Citing case law that provides “an employer’s retaliatory creation of a hostile work environment” was a materially adverse action, Gibney said that “‘retaliatory work assignments’ constitute ‘a classic and widely recognized’ example of ‘forbidden retaliation.’”

The judge cautioned that “materially adverse actions do not include ‘petty slights, minor annoyances, and simple lack of good manners.”

Here, Gibney said that, “viewed in isolation, five of the instances involving Nierman do not amount to materially adverse action” because David did not allege harm or collateral consequences stemming from them.

But Gibney found that Nierman’s threat to “‘take [David’s] stripes’ plausibly constitutes a threat of possible termination if David continued to pursue his discrimination claims.”

The judge also found that David plausibly suffered harm to his professional reputation when Nierman accused him of being outside his patrol area.

And even though David did not allege he suffered collateral consequences as a result of his formal reprimand, Gibney found that he sufficiently pled disparate treatment because RPD historically did not reprimand officers for failing to appear in court.

“Moreover, the five instances involving Nierman that do not amount to materially adverse action on their own may demonstrate retaliation when viewed collectively, as they all occurred within a five-month time span, and at least one — Nierman’s failure to intercede when [an officer] tried to provoke David — caused him humiliation,” Gibney held.
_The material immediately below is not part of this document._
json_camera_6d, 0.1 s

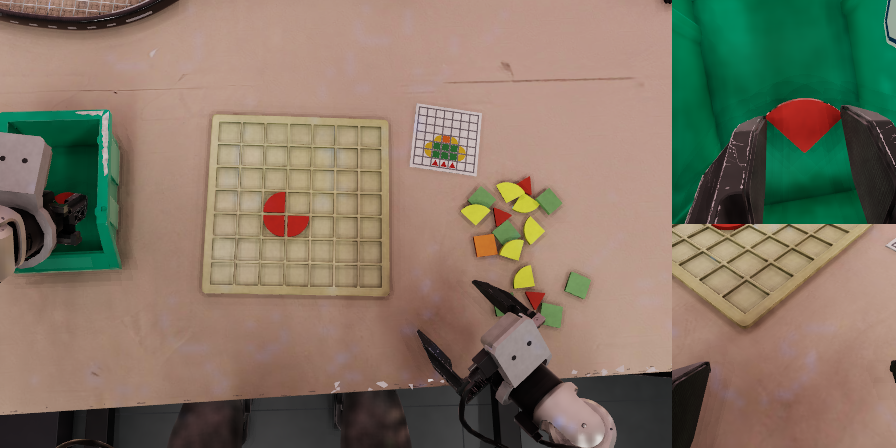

The judge then found David satisfied the causation element because the retaliation began within two months after RPD concluded its investigation and continued for a year after David filed with the EEOC. Additionally, RPD didn’t dispute knowledge of David’s complaints.

“A close ‘temporal proximity’ between the protected activity and retaliatory conduct also sufficiently establishes causation,” Gibney concluded.